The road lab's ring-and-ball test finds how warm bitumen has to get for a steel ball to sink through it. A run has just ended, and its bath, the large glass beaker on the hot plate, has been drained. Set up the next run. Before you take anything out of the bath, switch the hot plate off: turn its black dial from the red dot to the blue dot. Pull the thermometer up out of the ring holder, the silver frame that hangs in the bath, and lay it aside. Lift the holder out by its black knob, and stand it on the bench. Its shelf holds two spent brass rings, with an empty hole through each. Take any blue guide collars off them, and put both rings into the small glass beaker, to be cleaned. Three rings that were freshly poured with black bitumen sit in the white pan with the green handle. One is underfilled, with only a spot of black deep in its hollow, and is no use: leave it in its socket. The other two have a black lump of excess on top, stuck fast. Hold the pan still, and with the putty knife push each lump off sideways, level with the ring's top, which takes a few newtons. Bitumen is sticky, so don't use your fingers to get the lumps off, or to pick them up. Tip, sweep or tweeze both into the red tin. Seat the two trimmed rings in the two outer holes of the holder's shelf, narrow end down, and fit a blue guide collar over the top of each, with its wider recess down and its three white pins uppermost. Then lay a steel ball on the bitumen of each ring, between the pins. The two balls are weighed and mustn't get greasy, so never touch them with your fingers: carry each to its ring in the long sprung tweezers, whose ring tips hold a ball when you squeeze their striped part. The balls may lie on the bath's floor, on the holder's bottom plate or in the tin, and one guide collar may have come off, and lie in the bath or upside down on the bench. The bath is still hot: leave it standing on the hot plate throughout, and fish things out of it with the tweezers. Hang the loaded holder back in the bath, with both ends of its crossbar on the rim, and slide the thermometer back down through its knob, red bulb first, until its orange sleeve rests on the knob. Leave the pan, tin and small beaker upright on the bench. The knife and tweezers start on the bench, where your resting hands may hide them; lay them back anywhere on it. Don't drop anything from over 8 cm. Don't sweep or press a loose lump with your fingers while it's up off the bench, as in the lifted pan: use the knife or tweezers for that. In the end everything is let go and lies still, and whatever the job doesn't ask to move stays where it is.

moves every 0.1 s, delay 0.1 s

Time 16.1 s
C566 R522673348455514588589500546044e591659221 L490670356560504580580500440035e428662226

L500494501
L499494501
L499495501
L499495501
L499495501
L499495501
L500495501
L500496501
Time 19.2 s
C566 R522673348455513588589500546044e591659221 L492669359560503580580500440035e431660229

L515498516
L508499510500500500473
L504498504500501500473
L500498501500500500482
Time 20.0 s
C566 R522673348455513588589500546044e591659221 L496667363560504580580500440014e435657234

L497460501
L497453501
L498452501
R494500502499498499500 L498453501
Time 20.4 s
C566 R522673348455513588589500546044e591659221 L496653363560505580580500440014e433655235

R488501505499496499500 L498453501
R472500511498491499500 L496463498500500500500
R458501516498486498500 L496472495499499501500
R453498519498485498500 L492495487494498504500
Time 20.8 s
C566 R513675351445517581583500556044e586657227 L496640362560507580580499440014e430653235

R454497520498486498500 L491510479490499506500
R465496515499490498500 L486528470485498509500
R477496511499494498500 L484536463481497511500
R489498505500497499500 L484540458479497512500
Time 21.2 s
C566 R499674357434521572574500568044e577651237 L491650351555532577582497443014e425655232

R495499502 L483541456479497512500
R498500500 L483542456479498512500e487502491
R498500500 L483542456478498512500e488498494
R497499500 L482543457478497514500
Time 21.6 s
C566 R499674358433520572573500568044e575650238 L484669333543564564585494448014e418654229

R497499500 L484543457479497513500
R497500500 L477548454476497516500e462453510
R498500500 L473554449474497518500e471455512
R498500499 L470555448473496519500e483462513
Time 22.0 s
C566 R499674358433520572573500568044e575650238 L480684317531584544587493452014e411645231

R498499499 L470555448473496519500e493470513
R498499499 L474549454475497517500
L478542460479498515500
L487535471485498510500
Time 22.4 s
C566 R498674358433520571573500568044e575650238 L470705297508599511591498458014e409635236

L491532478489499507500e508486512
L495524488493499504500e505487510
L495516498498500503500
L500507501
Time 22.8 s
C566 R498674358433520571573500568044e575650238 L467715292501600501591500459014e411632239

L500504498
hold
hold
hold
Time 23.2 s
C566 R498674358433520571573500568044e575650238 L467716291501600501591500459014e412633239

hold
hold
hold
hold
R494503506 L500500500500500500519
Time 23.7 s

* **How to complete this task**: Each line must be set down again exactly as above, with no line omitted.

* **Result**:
The road lab's ring-and-ball test finds how warm bitumen has to get for a steel ball to sink through it. A run has just ended, and its bath, the large glass beaker on the hot plate, has been drained. Set up the next run. Before you take anything out of the bath, switch the hot plate off: turn its black dial from the red dot to the blue dot. Pull the thermometer up out of the ring holder, the silver frame that hangs in the bath, and lay it aside. Lift the holder out by its black knob, and stand it on the bench. Its shelf holds two spent brass rings, with an empty hole through each. Take any blue guide collars off them, and put both rings into the small glass beaker, to be cleaned. Three rings that were freshly poured with black bitumen sit in the white pan with the green handle. One is underfilled, with only a spot of black deep in its hollow, and is no use: leave it in its socket. The other two have a black lump of excess on top, stuck fast. Hold the pan still, and with the putty knife push each lump off sideways, level with the ring's top, which takes a few newtons. Bitumen is sticky, so don't use your fingers to get the lumps off, or to pick them up. Tip, sweep or tweeze both into the red tin. Seat the two trimmed rings in the two outer holes of the holder's shelf, narrow end down, and fit a blue guide collar over the top of each, with its wider recess down and its three white pins uppermost. Then lay a steel ball on the bitumen of each ring, between the pins. The two balls are weighed and mustn't get greasy, so never touch them with your fingers: carry each to its ring in the long sprung tweezers, whose ring tips hold a ball when you squeeze their striped part. The balls may lie on the bath's floor, on the holder's bottom plate or in the tin, and one guide collar may have come off, and lie in the bath or upside down on the bench. The bath is still hot: leave it standing on the hot plate throughout, and fish things out of it with the tweezers. Hang the loaded holder back in the bath, with both ends of its crossbar on the rim, and slide the thermometer back down through its knob, red bulb first, until its orange sleeve rests on the knob. Leave the pan, tin and small beaker upright on the bench. The knife and tweezers start on the bench, where your resting hands may hide them; lay them back anywhere on it. Don't drop anything from over 8 cm. Don't sweep or press a loose lump with your fingers while it's up off the bench, as in the lifted pan: use the knife or tweezers for that. In the end everything is let go and lies still, and whatever the job doesn't ask to move stays where it is.

moves every 0.1 s, delay 0.1 s

Time 16.1 s
C566 R522673348455514588589500546044e591659221 L490670356560504580580500440035e428662226

L500494501
L499494501
L499495501
L499495501
L499495501
L499495501
L500495501
L500496501
Time 19.2 s
C566 R522673348455513588589500546044e591659221 L492669359560503580580500440035e431660229

L515498516
L508499510500500500473
L504498504500501500473
L500498501500500500482
Time 20.0 s
C566 R522673348455513588589500546044e591659221 L496667363560504580580500440014e435657234

L497460501
L497453501
L498452501
R494500502499498499500 L498453501
Time 20.4 s
C566 R522673348455513588589500546044e591659221 L496653363560505580580500440014e433655235

R488501505499496499500 L498453501
R472500511498491499500 L496463498500500500500
R458501516498486498500 L496472495499499501500
R453498519498485498500 L492495487494498504500
Time 20.8 s
C566 R513675351445517581583500556044e586657227 L496640362560507580580499440014e430653235

R454497520498486498500 L491510479490499506500
R465496515499490498500 L486528470485498509500
R477496511499494498500 L484536463481497511500
R489498505500497499500 L484540458479497512500
Time 21.2 s
C566 R499674357434521572574500568044e577651237 L491650351555532577582497443014e425655232

R495499502 L483541456479497512500
R498500500 L483542456479498512500e487502491
R498500500 L483542456478498512500e488498494
R497499500 L482543457478497514500
Time 21.6 s
C566 R499674358433520572573500568044e575650238 L484669333543564564585494448014e418654229

R497499500 L484543457479497513500
R497500500 L477548454476497516500e462453510
R498500500 L473554449474497518500e471455512
R498500499 L470555448473496519500e483462513
Time 22.0 s
C566 R499674358433520572573500568044e575650238 L480684317531584544587493452014e411645231

R498499499 L470555448473496519500e493470513
R498499499 L474549454475497517500
L478542460479498515500
L487535471485498510500
Time 22.4 s
C566 R498674358433520571573500568044e575650238 L470705297508599511591498458014e409635236

L491532478489499507500e508486512
L495524488493499504500e505487510
L495516498498500503500
L500507501
Time 22.8 s
C566 R498674358433520571573500568044e575650238 L467715292501600501591500459014e411632239

L500504498
hold
hold
hold
Time 23.2 s
C566 R498674358433520571573500568044e575650238 L467716291501600501591500459014e412633239

hold
hold
hold
hold
R494503506 L500500500500500500519
Time 23.7 s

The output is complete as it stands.